Traumatic brain injury triggers many secondary changes in tissue biology which ultimately determine the extent of injury and clinical outcome. Hyaluronan (hyaluronic acid, HA) is a protective cementing gel present in the intercellular spaces whose degradation has been reported as a causative factor in tissue damage. Yet little is known about the expression and activities of genes involved in HA catabolism after TBI. Young adult male Sprague-Dawley rats were assigned to three groups: naive control, craniotomy and, controlled-cortical impact-induced TBI (CCI-TBI). Four animals per group were sacrificed at 4h, 1d, 3d and 7d post CCI. The mRNA expression of hyaluronan synthases (HAS1-3), hyaluronidases (enzymes for HA degradation, HYAL 1-4 & PH20) and CD44 and RHAMM (membrane receptors for HA signaling and removal) were determined using real-time PCR. Compared to the naive controls, expression of HAS1 and HAS2 mRNA, but not HAS3 mRNA increased significantly following craniotomy alone and following CCI with differential kinetics.

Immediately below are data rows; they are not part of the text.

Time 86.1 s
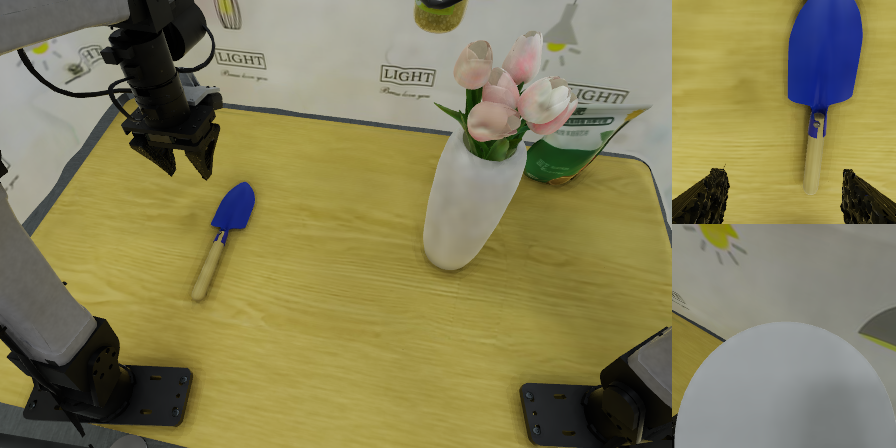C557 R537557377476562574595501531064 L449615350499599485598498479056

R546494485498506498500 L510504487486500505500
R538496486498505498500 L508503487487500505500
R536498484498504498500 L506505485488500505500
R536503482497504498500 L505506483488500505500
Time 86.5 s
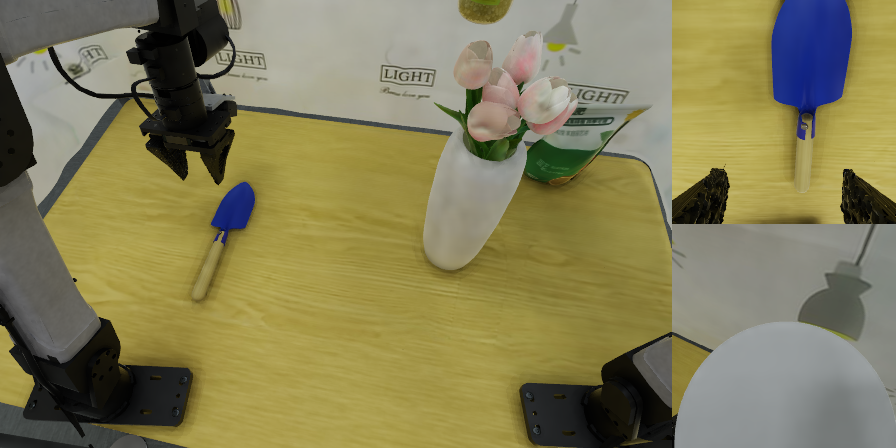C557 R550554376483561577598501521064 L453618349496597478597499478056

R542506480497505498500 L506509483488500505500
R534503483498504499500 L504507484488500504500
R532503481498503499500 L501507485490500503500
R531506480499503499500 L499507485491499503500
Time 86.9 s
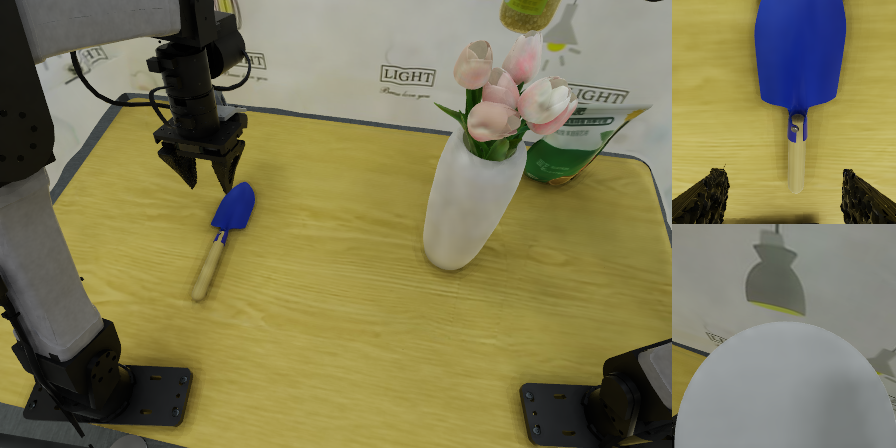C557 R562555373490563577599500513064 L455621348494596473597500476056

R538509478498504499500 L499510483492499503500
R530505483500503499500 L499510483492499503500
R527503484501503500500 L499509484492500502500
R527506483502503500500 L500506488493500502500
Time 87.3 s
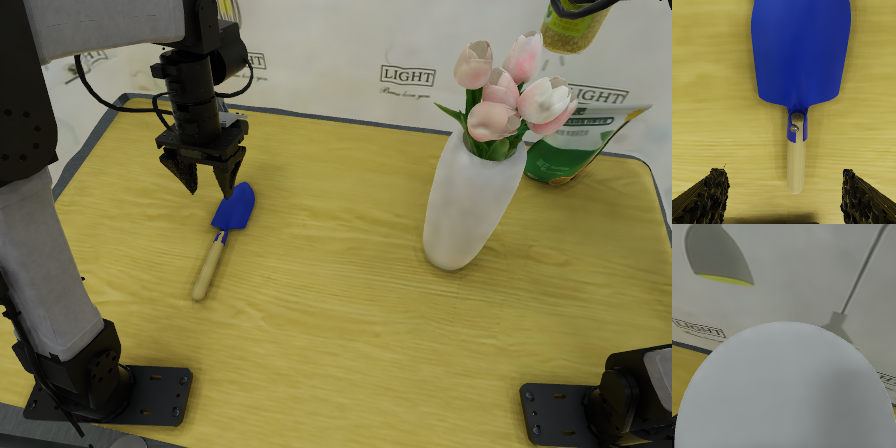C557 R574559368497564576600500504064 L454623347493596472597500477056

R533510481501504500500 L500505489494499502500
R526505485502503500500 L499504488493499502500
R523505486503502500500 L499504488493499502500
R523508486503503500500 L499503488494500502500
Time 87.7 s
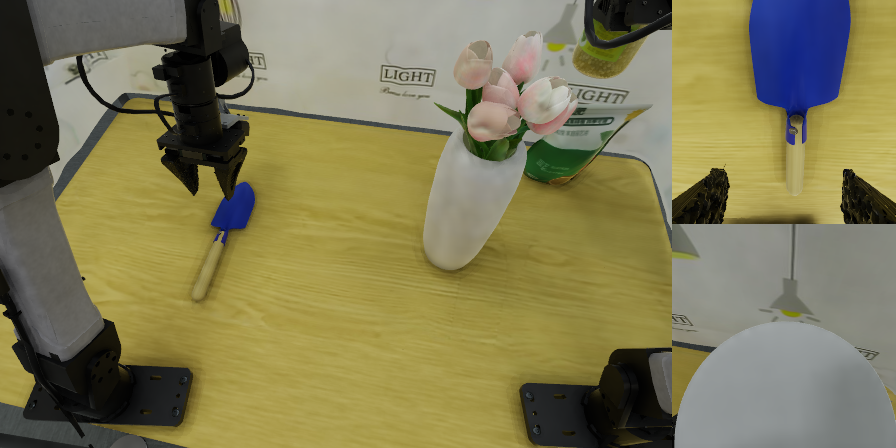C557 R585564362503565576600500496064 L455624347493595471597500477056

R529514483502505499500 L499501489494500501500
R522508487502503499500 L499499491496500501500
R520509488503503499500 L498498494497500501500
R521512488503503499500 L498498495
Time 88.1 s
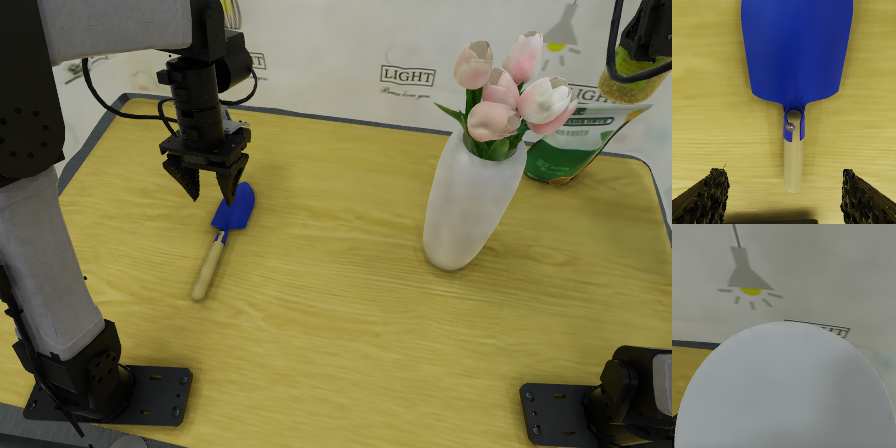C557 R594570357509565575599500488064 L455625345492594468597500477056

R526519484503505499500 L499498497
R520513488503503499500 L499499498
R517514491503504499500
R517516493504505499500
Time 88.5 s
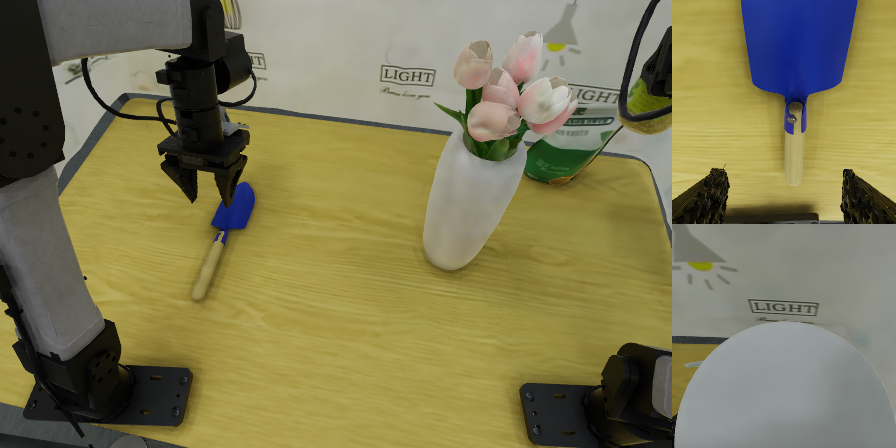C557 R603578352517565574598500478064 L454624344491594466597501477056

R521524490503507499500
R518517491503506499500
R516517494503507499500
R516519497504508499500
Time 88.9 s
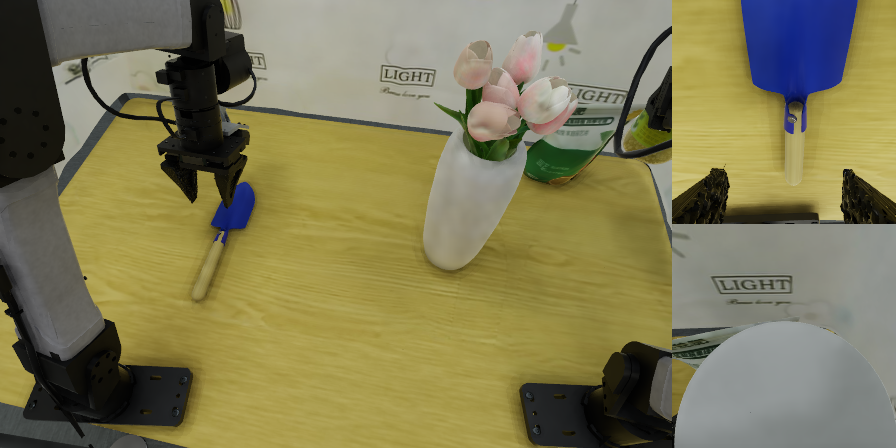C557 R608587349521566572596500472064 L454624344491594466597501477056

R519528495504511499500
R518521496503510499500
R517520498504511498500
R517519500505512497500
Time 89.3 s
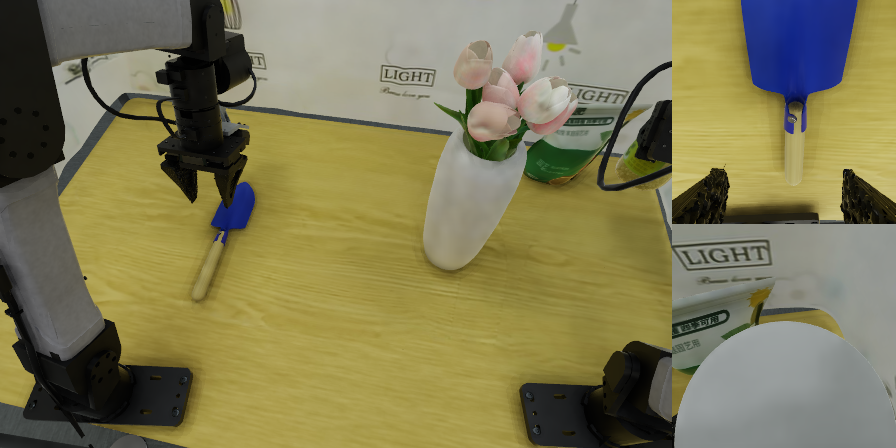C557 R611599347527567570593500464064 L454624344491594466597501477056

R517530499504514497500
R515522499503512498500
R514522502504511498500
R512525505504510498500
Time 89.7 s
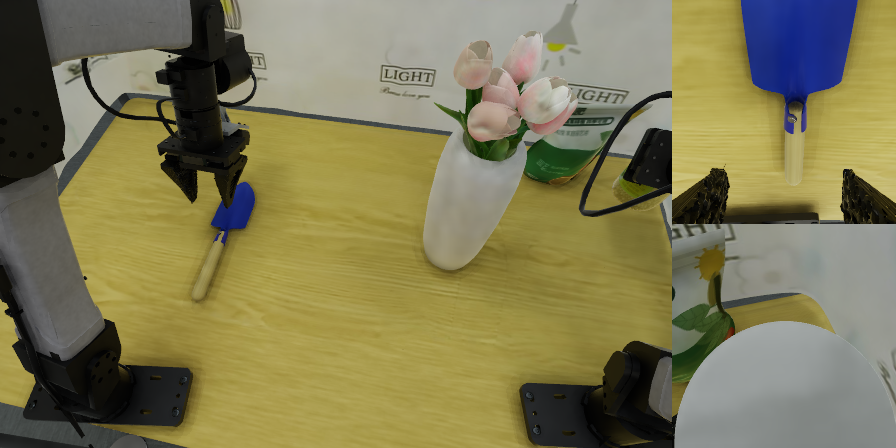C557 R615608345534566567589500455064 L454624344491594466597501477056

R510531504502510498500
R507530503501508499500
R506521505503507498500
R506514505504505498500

Expression of HAS2 mRNA increased significantly in the ipsilateral brain at 1d and 3d post CCI. HYAL1 mRNA expression also increased significantly in the craniotomy group and in the contralateral CCI at 1d and 3d post CCI. CD44 mRNA expression increased significantly in the ipsilateral CCI at 4h, 1d, 3d and 7d post CCI (up to 25 fold increase). These data suggest a dynamic regulation and role for HA metabolism in secondary responses to traumatic brain injury.